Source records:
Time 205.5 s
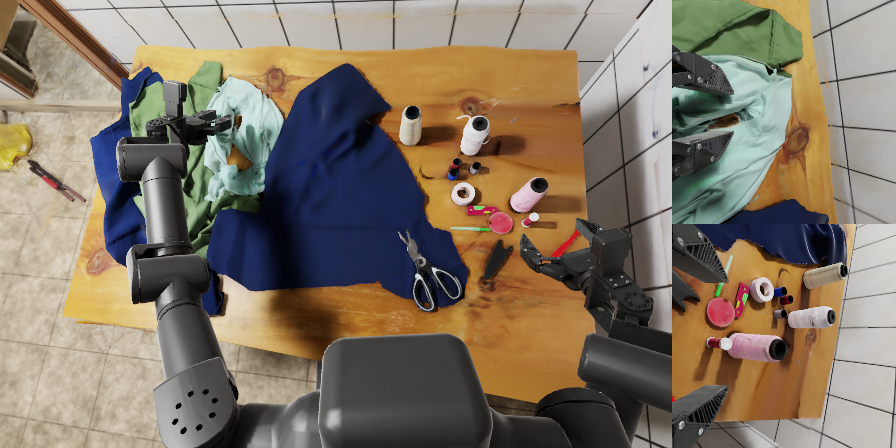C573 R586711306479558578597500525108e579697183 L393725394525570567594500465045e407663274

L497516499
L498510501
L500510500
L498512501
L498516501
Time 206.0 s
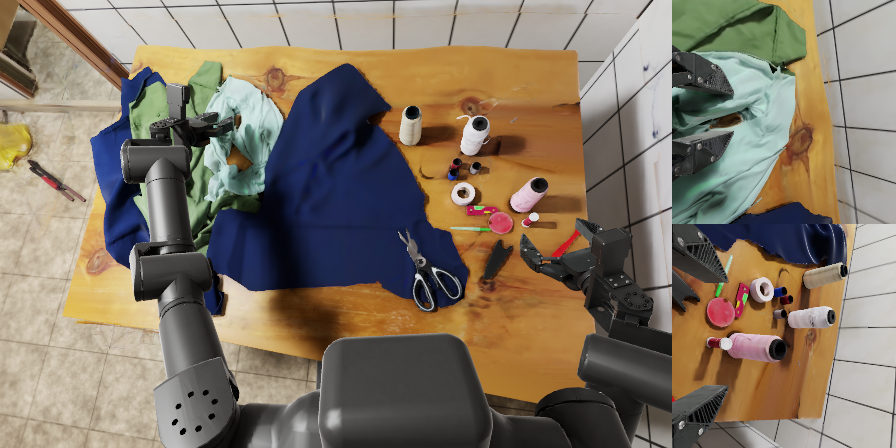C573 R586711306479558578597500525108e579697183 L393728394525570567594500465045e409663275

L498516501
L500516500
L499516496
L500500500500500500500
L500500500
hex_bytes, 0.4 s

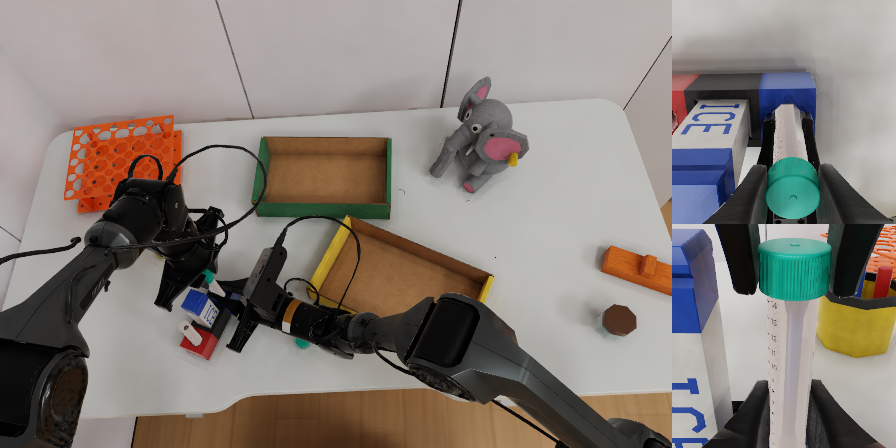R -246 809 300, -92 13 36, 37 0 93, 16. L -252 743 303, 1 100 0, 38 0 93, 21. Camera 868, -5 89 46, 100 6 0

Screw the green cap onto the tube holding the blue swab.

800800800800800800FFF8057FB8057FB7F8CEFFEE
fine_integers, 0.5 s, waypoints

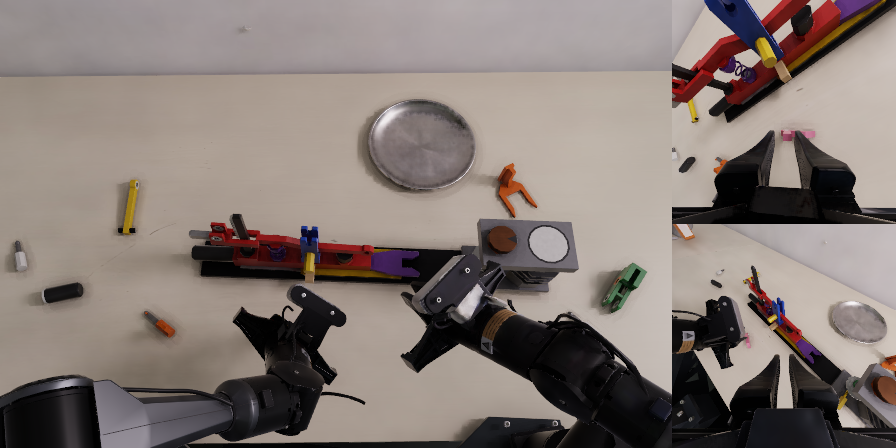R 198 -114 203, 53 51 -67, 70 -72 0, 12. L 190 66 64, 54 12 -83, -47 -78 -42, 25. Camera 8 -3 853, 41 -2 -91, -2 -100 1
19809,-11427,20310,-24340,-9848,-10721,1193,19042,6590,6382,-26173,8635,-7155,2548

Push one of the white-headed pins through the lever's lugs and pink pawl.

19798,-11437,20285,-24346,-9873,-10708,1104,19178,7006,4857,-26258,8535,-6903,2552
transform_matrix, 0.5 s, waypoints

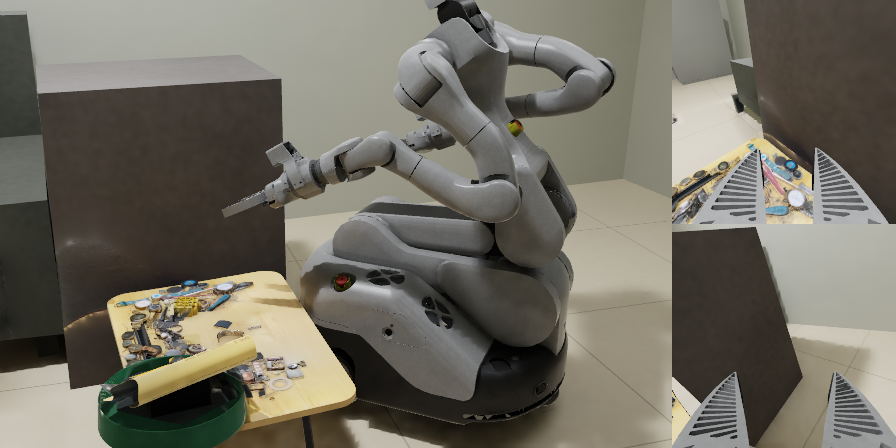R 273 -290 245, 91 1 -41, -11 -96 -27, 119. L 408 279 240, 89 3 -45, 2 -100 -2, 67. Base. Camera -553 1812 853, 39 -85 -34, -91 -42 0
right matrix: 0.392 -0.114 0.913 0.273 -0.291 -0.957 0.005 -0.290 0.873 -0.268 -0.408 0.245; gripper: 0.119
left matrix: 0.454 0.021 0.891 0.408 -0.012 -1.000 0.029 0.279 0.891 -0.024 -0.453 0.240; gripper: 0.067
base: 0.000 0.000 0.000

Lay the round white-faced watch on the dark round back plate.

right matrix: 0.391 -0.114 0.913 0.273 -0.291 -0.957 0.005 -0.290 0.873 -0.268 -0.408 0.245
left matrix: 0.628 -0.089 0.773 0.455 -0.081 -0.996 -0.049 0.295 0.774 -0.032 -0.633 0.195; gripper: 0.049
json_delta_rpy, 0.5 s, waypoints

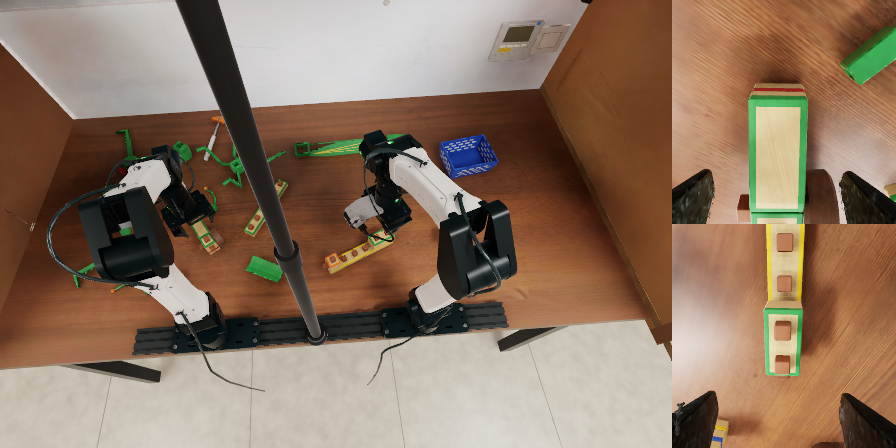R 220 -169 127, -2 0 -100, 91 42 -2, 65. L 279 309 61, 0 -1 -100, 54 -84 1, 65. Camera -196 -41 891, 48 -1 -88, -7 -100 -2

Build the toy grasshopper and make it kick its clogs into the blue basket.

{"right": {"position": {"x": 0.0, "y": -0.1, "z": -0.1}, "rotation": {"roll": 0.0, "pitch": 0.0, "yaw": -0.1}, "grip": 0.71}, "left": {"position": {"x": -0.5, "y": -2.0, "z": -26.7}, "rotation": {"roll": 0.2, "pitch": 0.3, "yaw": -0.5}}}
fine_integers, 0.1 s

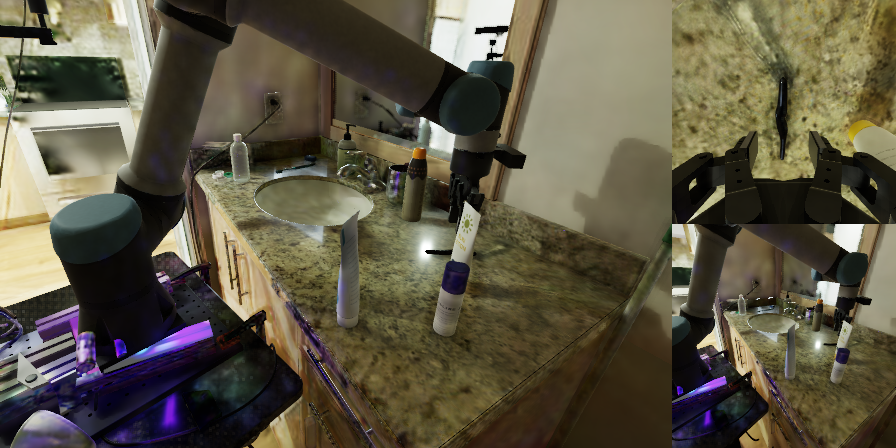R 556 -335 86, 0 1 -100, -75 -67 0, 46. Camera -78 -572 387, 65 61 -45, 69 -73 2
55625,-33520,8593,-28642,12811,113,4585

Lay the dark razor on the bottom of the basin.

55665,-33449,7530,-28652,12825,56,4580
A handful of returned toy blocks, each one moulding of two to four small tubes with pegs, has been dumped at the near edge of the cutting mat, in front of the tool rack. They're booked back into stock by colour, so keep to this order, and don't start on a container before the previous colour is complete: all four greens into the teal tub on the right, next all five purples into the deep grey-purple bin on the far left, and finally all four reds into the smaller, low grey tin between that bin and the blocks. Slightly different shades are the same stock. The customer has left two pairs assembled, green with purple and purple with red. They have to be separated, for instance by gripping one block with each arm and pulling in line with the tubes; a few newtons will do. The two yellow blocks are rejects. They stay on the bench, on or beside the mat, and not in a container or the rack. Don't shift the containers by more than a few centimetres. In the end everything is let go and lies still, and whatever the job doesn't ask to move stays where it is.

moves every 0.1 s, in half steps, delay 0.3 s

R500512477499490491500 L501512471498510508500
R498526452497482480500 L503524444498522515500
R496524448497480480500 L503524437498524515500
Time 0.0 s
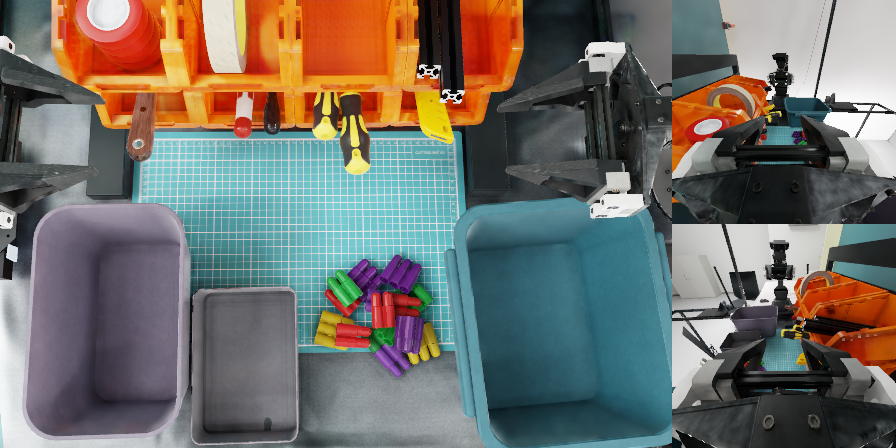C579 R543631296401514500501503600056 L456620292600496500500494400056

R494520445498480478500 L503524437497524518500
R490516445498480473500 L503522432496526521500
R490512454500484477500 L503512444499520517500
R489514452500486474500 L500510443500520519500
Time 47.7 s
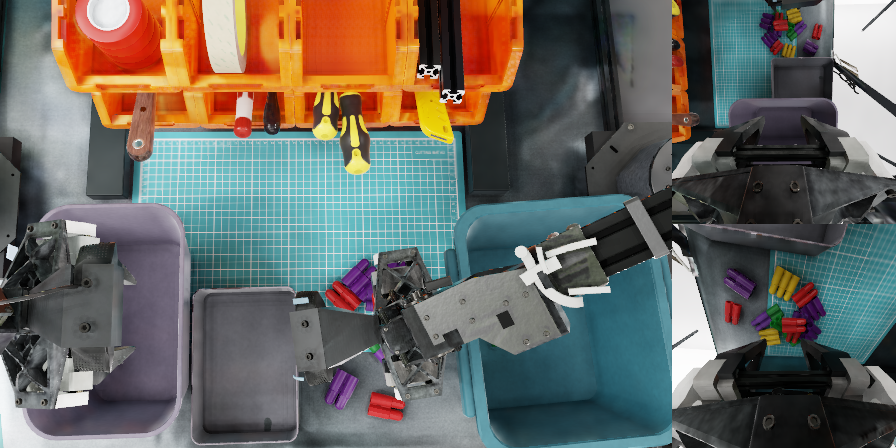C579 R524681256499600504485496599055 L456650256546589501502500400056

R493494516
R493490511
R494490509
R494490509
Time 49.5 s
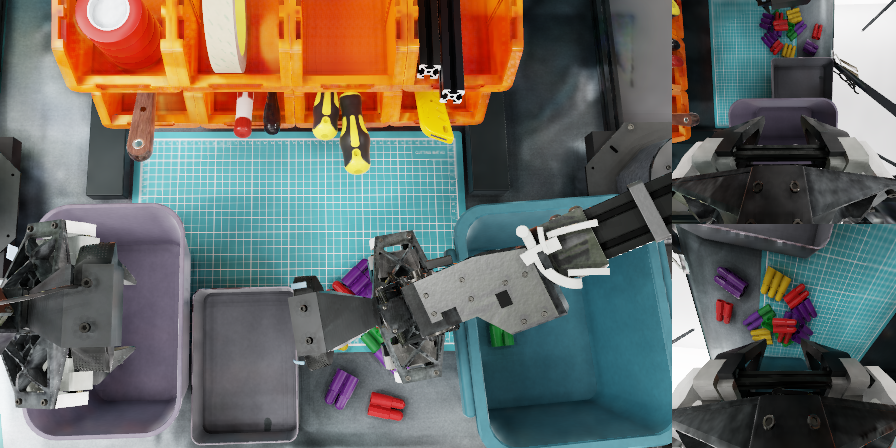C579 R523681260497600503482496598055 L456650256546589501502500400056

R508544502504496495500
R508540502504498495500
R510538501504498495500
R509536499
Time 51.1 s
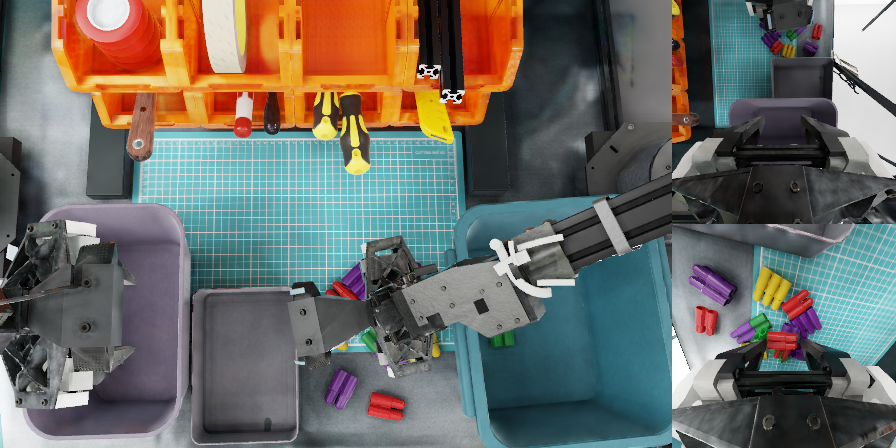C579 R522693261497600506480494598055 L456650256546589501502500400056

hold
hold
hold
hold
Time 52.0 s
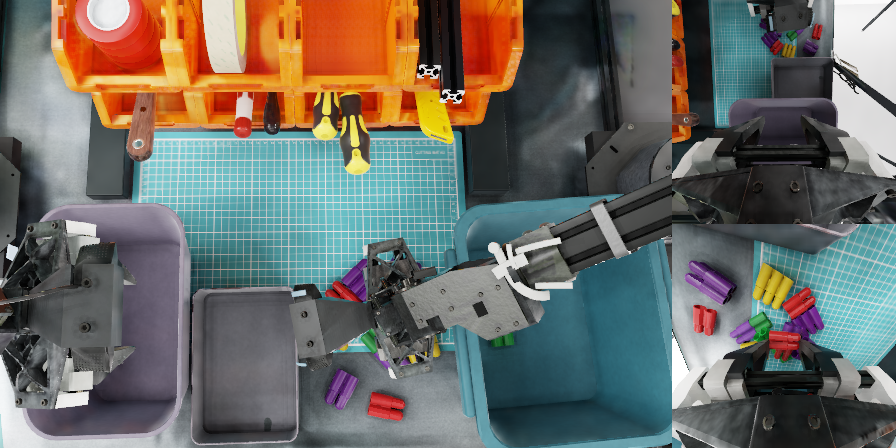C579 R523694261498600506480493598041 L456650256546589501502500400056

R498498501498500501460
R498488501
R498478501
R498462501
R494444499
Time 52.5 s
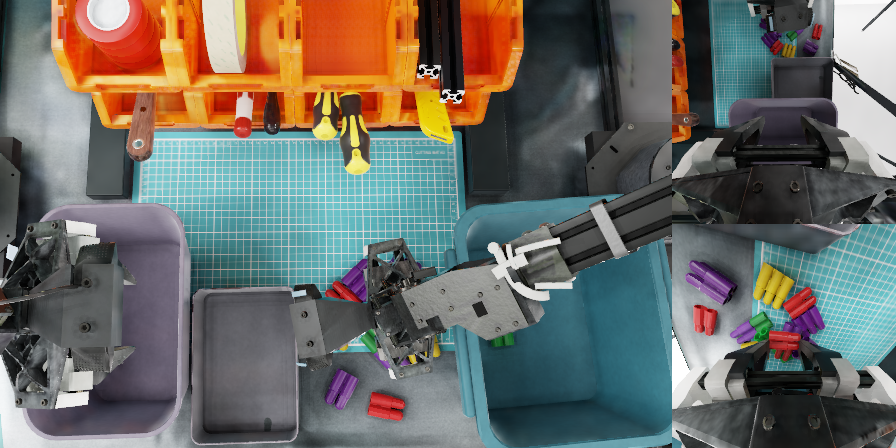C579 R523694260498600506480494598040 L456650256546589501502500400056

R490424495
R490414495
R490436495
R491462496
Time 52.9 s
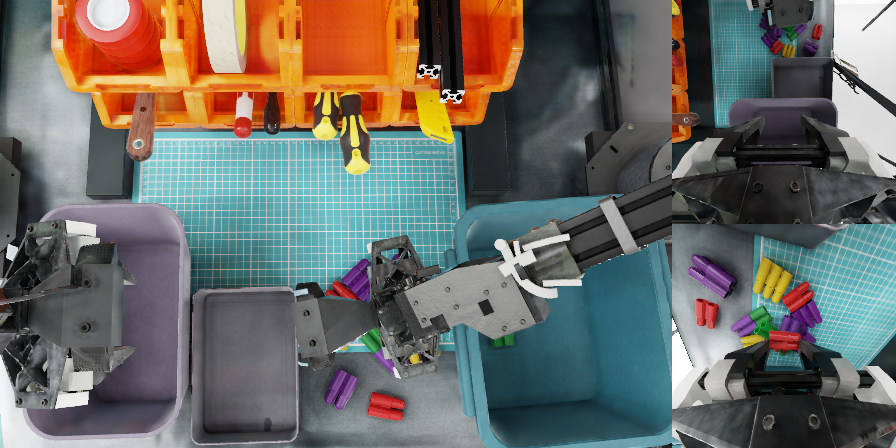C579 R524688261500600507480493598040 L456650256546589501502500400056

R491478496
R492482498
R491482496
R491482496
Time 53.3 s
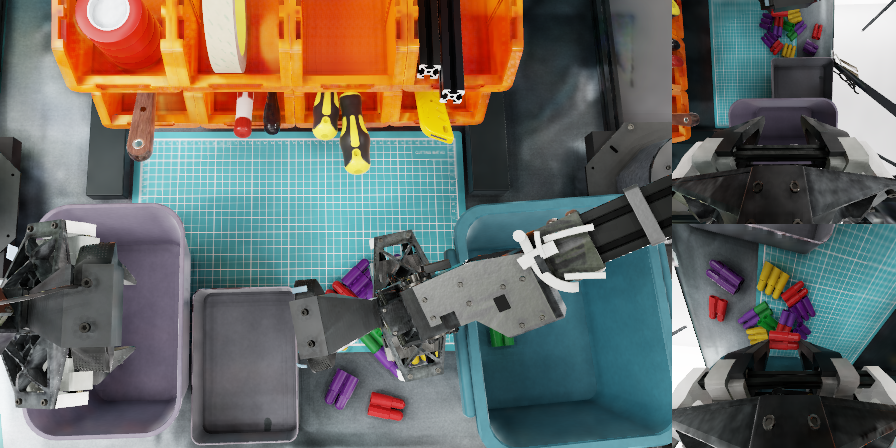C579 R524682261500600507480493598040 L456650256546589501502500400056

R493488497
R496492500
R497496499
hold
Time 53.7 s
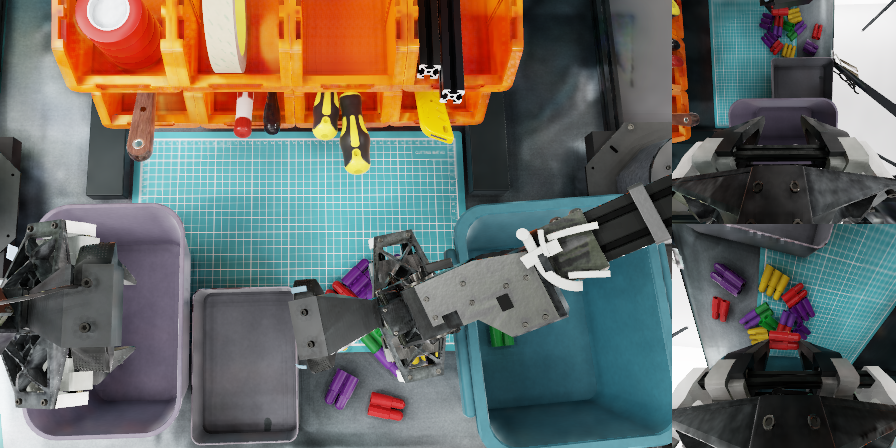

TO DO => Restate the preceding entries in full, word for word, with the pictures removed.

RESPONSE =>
Time 205.5 s
C573 R586711306479558578597500525108e579697183 L393725394525570567594500465045e407663274

L497516499
L498510501
L500510500
L498512501
L498516501
Time 206.0 s
C573 R586711306479558578597500525108e579697183 L393728394525570567594500465045e409663275

L498516501
L500516500
L499516496
L500500500500500500500
L500500500
hex_bytes, 0.4 s

R -246 809 300, -92 13 36, 37 0 93, 16. L -252 743 303, 1 100 0, 38 0 93, 21. Camera 868, -5 89 46, 100 6 0

Screw the green cap onto the tube holding the blue swab.

800800800800800800FFF8057FB8057FB7F8CEFFEE
fine_integers, 0.5 s, waypoints

R 198 -114 203, 53 51 -67, 70 -72 0, 12. L 190 66 64, 54 12 -83, -47 -78 -42, 25. Camera 8 -3 853, 41 -2 -91, -2 -100 1
19809,-11427,20310,-24340,-9848,-10721,1193,19042,6590,6382,-26173,8635,-7155,2548

Push one of the white-headed pins through the lever's lugs and pink pawl.

19798,-11437,20285,-24346,-9873,-10708,1104,19178,7006,4857,-26258,8535,-6903,2552
transform_matrix, 0.5 s, waypoints

R 273 -290 245, 91 1 -41, -11 -96 -27, 119. L 408 279 240, 89 3 -45, 2 -100 -2, 67. Base. Camera -553 1812 853, 39 -85 -34, -91 -42 0
right matrix: 0.392 -0.114 0.913 0.273 -0.291 -0.957 0.005 -0.290 0.873 -0.268 -0.408 0.245; gripper: 0.119
left matrix: 0.454 0.021 0.891 0.408 -0.012 -1.000 0.029 0.279 0.891 -0.024 -0.453 0.240; gripper: 0.067
base: 0.000 0.000 0.000

Lay the round white-faced watch on the dark round back plate.

right matrix: 0.391 -0.114 0.913 0.273 -0.291 -0.957 0.005 -0.290 0.873 -0.268 -0.408 0.245
left matrix: 0.628 -0.089 0.773 0.455 -0.081 -0.996 -0.049 0.295 0.774 -0.032 -0.633 0.195; gripper: 0.049
json_delta_rpy, 0.5 s, waypoints

R 220 -169 127, -2 0 -100, 91 42 -2, 65. L 279 309 61, 0 -1 -100, 54 -84 1, 65. Camera -196 -41 891, 48 -1 -88, -7 -100 -2

Build the toy grasshopper and make it kick its clogs into the blue basket.

{"right": {"position": {"x": 0.0, "y": -0.1, "z": -0.1}, "rotation": {"roll": 0.0, "pitch": 0.0, "yaw": -0.1}, "grip": 0.71}, "left": {"position": {"x": -0.5, "y": -2.0, "z": -26.7}, "rotation": {"roll": 0.2, "pitch": 0.3, "yaw": -0.5}}}
fine_integers, 0.1 s

R 556 -335 86, 0 1 -100, -75 -67 0, 46. Camera -78 -572 387, 65 61 -45, 69 -73 2
55625,-33520,8593,-28642,12811,113,4585

Lay the dark razor on the bottom of the basin.

55665,-33449,7530,-28652,12825,56,4580
A handful of returned toy blocks, each one moulding of two to four small tubes with pegs, has been dumped at the near edge of the cutting mat, in front of the tool rack. They're booked back into stock by colour, so keep to this order, and don't start on a container before the previous colour is complete: all four greens into the teal tub on the right, next all five purples into the deep grey-purple bin on the far left, and finally all four reds into the smaller, low grey tin between that bin and the blocks. Slightly different shades are the same stock. The customer has left two pairs assembled, green with purple and purple with red. They have to be separated, for instance by gripping one block with each arm and pulling in line with the tubes; a few newtons will do. The two yellow blocks are rejects. They stay on the bench, on or beside the mat, and not in a container or the rack. Don't shift the containers by more than a few centimetres. In the end everything is let go and lies still, and whatever the job doesn't ask to move stays where it is.

moves every 0.1 s, in half steps, delay 0.3 s

R500512477499490491500 L501512471498510508500
R498526452497482480500 L503524444498522515500
R496524448497480480500 L503524437498524515500
Time 0.0 s
C579 R543631296401514500501503600056 L456620292600496500500494400056

R494520445498480478500 L503524437497524518500
R490516445498480473500 L503522432496526521500
R490512454500484477500 L503512444499520517500
R489514452500486474500 L500510443500520519500
Time 47.7 s
C579 R524681256499600504485496599055 L456650256546589501502500400056

R493494516
R493490511
R494490509
R494490509
Time 49.5 s
C579 R523681260497600503482496598055 L456650256546589501502500400056

R508544502504496495500
R508540502504498495500
R510538501504498495500
R509536499
Time 51.1 s
C579 R522693261497600506480494598055 L456650256546589501502500400056

hold
hold
hold
hold
Time 52.0 s
C579 R523694261498600506480493598041 L456650256546589501502500400056

R498498501498500501460
R498488501
R498478501
R498462501
R494444499
Time 52.5 s
C579 R523694260498600506480494598040 L456650256546589501502500400056

R490424495
R490414495
R490436495
R491462496
Time 52.9 s
C579 R524688261500600507480493598040 L456650256546589501502500400056

R491478496
R492482498
R491482496
R491482496
Time 53.3 s
C579 R524682261500600507480493598040 L456650256546589501502500400056

R493488497
R496492500
R497496499
hold
Time 53.7 s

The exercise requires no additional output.